Most of the RVA phylogenetic and genetic analysis in feces of humans and animals with gastroenteritis, had shown that P[14] has zoonotic origin and specifically from bovines, rabbits, etc. A study from Japan has shown that the P[14] genotype resembles a lot with cow strains [22]. This is the first report, in which a P[14] RVA phylogenetic relationship between fox and human was revealed. This finding highlights the interspecies transmission through wild animals and humans.
So far, there is only one study that tested for RVA infection the foxes’ feces in Croatia, where the foxes live near to urban areas. They discover that one red fox (Vulpes vulpes) was infected with a G8P[14] RVA strain in 2018 [36]. Therefore, animals of wildlife like foxes may be potential reservoirs for unusual strains.

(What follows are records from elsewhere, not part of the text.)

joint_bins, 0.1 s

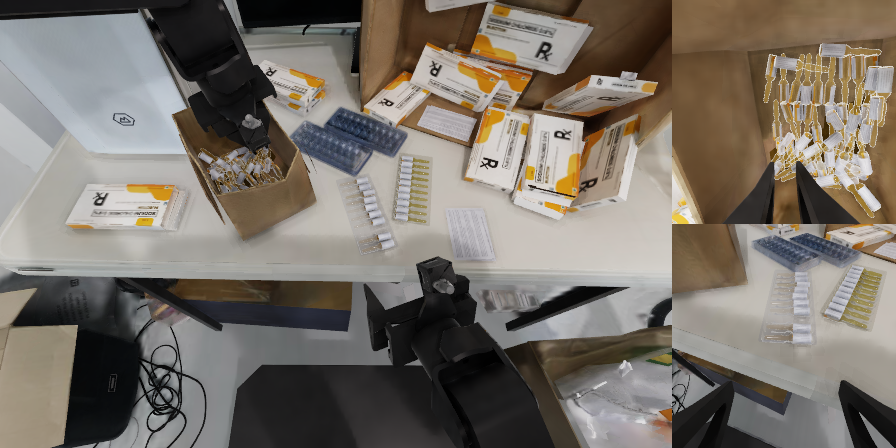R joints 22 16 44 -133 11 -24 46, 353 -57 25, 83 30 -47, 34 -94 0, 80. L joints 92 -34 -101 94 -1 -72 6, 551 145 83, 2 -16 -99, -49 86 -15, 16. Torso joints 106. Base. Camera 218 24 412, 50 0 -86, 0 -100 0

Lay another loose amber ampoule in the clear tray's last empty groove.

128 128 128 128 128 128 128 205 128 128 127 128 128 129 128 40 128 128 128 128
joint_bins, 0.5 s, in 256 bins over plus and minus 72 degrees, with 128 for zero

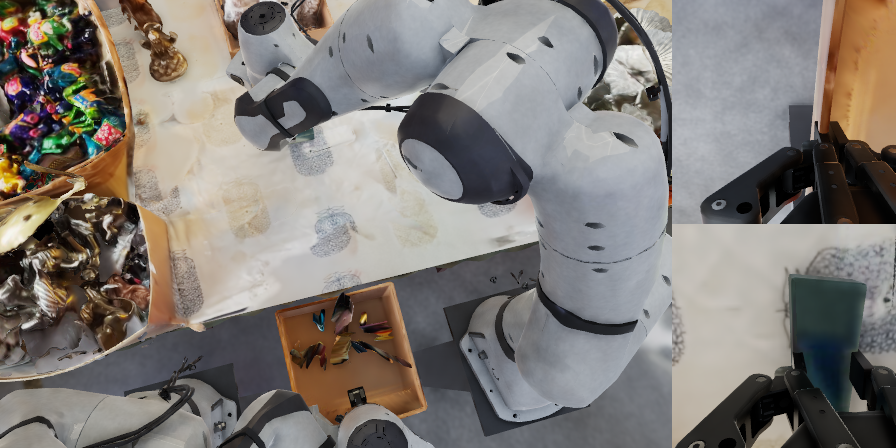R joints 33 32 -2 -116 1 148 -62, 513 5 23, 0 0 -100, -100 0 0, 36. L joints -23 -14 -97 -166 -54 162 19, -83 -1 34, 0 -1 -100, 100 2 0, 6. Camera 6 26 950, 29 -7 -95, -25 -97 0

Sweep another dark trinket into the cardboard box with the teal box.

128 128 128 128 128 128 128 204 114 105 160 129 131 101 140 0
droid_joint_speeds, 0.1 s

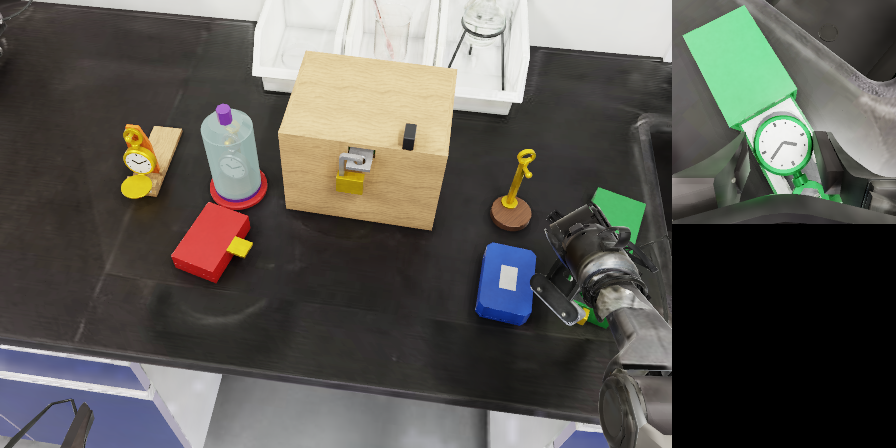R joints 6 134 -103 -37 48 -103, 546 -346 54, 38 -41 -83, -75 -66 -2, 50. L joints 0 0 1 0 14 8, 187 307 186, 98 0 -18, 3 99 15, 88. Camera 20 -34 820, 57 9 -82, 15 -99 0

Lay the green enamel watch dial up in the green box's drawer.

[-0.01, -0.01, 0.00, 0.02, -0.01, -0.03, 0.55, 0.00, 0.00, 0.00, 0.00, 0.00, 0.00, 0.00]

The use of next generation sequencing (NGS) can help to elucidate possible reassortment events, the number of these events and the potential zoonotic origin of a strain. The susceptibility of P[14] in reassortment events has been studied around the world. For example, the genomic analysis using NGS of two G8P[14] strains isolated from two children with AGE in Italy in 2012 revealed reassortment events through human and sheep RVA strains [37]. In a Slovenian study, a RVA strain, isolated from a 1-year-child with severe AGE in 2009, genotyped using NGS revealing a zoonotic origin of the strain (G8-P[14]-I2-R2-C2-M2-A3-N2-T6-E2-H3) [38]. In another study in Hungary, the genome analysis of a G8P[14] from a 4-year-child with AGE in 2001 using NGS revealed that more than one reassortment event occurred in this strain (G8-P[14]-I2-R2-C2-M2-A11-N2-T6-E2-H3) [39]. In Honduras, the use of NGS in a RVA G10P[14] strain isolated from a 30-month-child with severe AGE also reveals multiple reassortments events enhancing the zoonotic origin of this strain and its many potential reservoirs [40]. All these strains were pathogenic to humans but the exact molecular factor leading to severe AGE remains unclear. Larger studies or meta-analyses should be conducted to clarify these factors.
It is known the significant role of the viral proteins VP8* (derived from VP4) and VP7 in host cell attachment binding to cellular receptors containing sialic acid (SA) or histo-blood groupantigens (HBGAs) or to cell surface components like sialoglycans [11],[41],[42]. In the stage of endocytes of the RVA, the VP4 undergoes structural changes displaying its hydrophobic sites [43]. Specifically, the protein VP4 contains three highly conserved trypsin cleavage sites at Arginine 231, 241 and 247 that divide it into two polypeptides, VP5* and VP8*, the length of which depends on the digested site [44]. This cleavage process of VP4 provokes high infectivity [45]. In all our samples, these regions are conserved. However, our samples carried many variants near to significant sites or within to antigenic epitopes. In contrast to our results, analysis of the antigenic epitopes in two G8P[14] strains in Italy shows that the sequences were conserved [37]. Further studies regarding the mutagenesis of these strains and the role of this variants in pathophysiology and severity of the disease should be conducted.
A limitation of our study is the weakness to investigate the complete genotype constellation of these P[14] strains using NGS methodologies in order to reveal possible reassortment events. This is the first molecular report of the unusual P[14] RVA strains detected in Greece, which focuses on phylogenetic analysis and enhances their potential zoonotic origin, while previous studies have described the genotype distribution of common and less common genotypes circulating in Greek children [19],[46],[47]. The continuous surveillance of RVA genotypes distribution and genomic evolution is crucial to understand better this virus, the disease that causes and the potential need to develop new RVA vaccines.